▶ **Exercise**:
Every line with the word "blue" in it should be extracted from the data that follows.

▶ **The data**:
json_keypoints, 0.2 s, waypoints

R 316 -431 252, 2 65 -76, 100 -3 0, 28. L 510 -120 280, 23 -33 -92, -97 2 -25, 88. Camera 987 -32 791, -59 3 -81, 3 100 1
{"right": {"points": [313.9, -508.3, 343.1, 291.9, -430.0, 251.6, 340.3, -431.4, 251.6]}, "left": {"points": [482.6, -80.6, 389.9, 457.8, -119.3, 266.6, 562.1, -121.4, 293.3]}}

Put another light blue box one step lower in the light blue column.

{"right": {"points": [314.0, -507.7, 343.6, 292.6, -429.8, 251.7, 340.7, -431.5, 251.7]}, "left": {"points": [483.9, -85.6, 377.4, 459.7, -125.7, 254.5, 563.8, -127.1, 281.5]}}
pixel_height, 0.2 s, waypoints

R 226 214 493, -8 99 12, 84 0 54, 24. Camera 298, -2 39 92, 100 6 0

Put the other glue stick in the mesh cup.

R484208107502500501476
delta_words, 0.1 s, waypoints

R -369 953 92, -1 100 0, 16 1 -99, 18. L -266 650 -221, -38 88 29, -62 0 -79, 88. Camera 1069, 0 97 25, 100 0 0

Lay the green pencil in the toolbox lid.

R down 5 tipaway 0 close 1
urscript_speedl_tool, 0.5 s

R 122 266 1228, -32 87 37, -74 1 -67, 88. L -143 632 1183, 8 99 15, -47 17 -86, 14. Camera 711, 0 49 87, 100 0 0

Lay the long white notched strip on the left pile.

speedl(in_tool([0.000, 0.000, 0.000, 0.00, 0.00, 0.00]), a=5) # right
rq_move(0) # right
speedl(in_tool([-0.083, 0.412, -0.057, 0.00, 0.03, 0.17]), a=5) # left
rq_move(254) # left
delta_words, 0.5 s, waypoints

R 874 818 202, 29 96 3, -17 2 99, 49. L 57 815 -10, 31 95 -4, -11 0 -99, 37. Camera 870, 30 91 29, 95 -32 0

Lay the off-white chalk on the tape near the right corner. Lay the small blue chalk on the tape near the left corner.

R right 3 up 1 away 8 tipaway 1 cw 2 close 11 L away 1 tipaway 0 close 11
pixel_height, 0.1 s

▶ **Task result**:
Put another light blue box one step lower in the light blue column.
Lay the off-white chalk on the tape near the right corner. Lay the small blue chalk on the tape near the left corner.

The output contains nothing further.